Further projected decreases in rainfall in southwest and southeast Australia could be arrested if carbon dioxide emission increases were halted, but a full recovery would take around 600 years, Dr Wenju Cai, a leading scientist with the government-backed Commonwealth Scientific and Industrial Research Organisation (CSIRO) said.

''The recovery takes a long, long time.... Not in our lifetime,'' Cai said.

As it stands, the CSIRO is confidently forecasting a further 10-15 per cent decline in rainfall in southeast Australia and a decline of over 20 per cent in southwest Australia by 2050.

This takes in Australia's capital cities, almost all of the national population of around 20 million and farmlands which produce one of the biggest exportable surpluses of agricultural produce in the world.

As crops wilt and die for lack of rain, this year's spring rainfall could be as much as 40 per cent below average because of an unusual weather pattern last seen in 1967 - but which is now more likely to recur because of climate change, Cai said.

Cai, a senior CSIRO scientist who specialises in marine and atmospheric research, said in an interview that Australia was presently being affected by the conflicting influences of a ''wet weather'' La Nina event in the Pacific and a ''dry weather'' Indian Ocean Dipole effect in the west.

The Indian Ocean effect was showing itself to be the stronger, replicating results in 1967 when a weak Pacific La Nina was overwhelmed by the Indian Ocean and Australian rainfall dried up to 40 per cent less than average.

This explained the puzzling lack of rain which has accompanied the formation of a La Nina this year, dashing hopes after last year's El Nino produced one of the worst droughts on record.

La Nina events typically produce wet weather in eastern Australia and Southeast Asia from warming Pacific sea temperatures.

El Ninos produce opposite effects.

Cai said greenhouse gases were now likely to create such conditions more often as they warmed the dry Australian landmass faster than the ocean.

In southwest Western Australia, the drying-out is being intensified by westerly wind jets shifting towards the Antarctic in response to ozone depletion over the last 30 years.

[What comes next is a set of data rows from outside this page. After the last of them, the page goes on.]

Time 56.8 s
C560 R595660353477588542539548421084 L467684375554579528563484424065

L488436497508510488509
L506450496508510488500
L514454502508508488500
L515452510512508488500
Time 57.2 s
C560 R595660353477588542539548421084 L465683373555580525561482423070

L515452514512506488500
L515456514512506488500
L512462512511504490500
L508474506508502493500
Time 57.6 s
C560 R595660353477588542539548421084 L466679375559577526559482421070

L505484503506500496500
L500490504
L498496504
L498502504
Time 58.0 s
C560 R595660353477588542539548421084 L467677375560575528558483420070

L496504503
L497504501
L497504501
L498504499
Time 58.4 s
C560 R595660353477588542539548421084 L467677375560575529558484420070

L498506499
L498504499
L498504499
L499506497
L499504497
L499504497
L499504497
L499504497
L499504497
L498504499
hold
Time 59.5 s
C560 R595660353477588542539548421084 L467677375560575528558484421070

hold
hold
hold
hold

This is now being intensified by increased carbon dioxide emissions.

The overall effect is reduced rainfall for southern Australia in winter and spring -- exactly when it is needed to grow the country's main crops of wheat, barley and canola.

Cai calls the overall effect a ''three-headed dog'', made up by the Indian Ocean Dipole, the Southern Annular Mode shifting westerlies southward, and increasingly powerful El Nino events.

Together the three effects are threatening permanent closure for many southern farmlands, already on the brink in the driest inhabited continent in the world.

Cai sees no relief from the present dry spell until November - too late for wheat, with at least 40 percent of the crop now lost.

Talk is beginning to emerge of a long-term solution in moving farms to the high-rainfall belt in the far north.

Howver, Cai's studies urge caution, saying more work needs to be done to see if this pattern will last.